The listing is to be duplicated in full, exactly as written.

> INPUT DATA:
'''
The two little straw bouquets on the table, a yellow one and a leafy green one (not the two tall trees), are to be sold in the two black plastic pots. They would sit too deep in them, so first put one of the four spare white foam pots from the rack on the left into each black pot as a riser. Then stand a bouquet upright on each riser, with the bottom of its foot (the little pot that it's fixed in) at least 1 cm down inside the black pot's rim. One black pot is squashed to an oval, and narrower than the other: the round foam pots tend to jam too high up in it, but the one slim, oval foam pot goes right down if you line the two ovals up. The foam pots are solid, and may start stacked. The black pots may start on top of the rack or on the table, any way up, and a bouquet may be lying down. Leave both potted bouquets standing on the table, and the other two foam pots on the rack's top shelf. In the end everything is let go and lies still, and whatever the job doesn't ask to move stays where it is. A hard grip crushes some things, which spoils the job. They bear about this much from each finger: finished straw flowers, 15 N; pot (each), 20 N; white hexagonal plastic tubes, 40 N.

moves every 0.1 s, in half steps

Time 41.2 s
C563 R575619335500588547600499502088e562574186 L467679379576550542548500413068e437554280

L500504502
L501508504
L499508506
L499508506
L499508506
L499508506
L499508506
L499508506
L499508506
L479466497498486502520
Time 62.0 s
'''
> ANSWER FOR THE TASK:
The two little straw bouquets on the table, a yellow one and a leafy green one (not the two tall trees), are to be sold in the two black plastic pots. They would sit too deep in them, so first put one of the four spare white foam pots from the rack on the left into each black pot as a riser. Then stand a bouquet upright on each riser, with the bottom of its foot (the little pot that it's fixed in) at least 1 cm down inside the black pot's rim. One black pot is squashed to an oval, and narrower than the other: the round foam pots tend to jam too high up in it, but the one slim, oval foam pot goes right down if you line the two ovals up. The foam pots are solid, and may start stacked. The black pots may start on top of the rack or on the table, any way up, and a bouquet may be lying down. Leave both potted bouquets standing on the table, and the other two foam pots on the rack's top shelf. In the end everything is let go and lies still, and whatever the job doesn't ask to move stays where it is. A hard grip crushes some things, which spoils the job. They bear about this much from each finger: finished straw flowers, 15 N; pot (each), 20 N; white hexagonal plastic tubes, 40 N.

moves every 0.1 s, in half steps

Time 41.2 s
C563 R575619335500588547600499502088e562574186 L467679379576550542548500413068e437554280

L500504502
L501508504
L499508506
L499508506
L499508506
L499508506
L499508506
L499508506
L499508506
L479466497498486502520
Time 62.0 s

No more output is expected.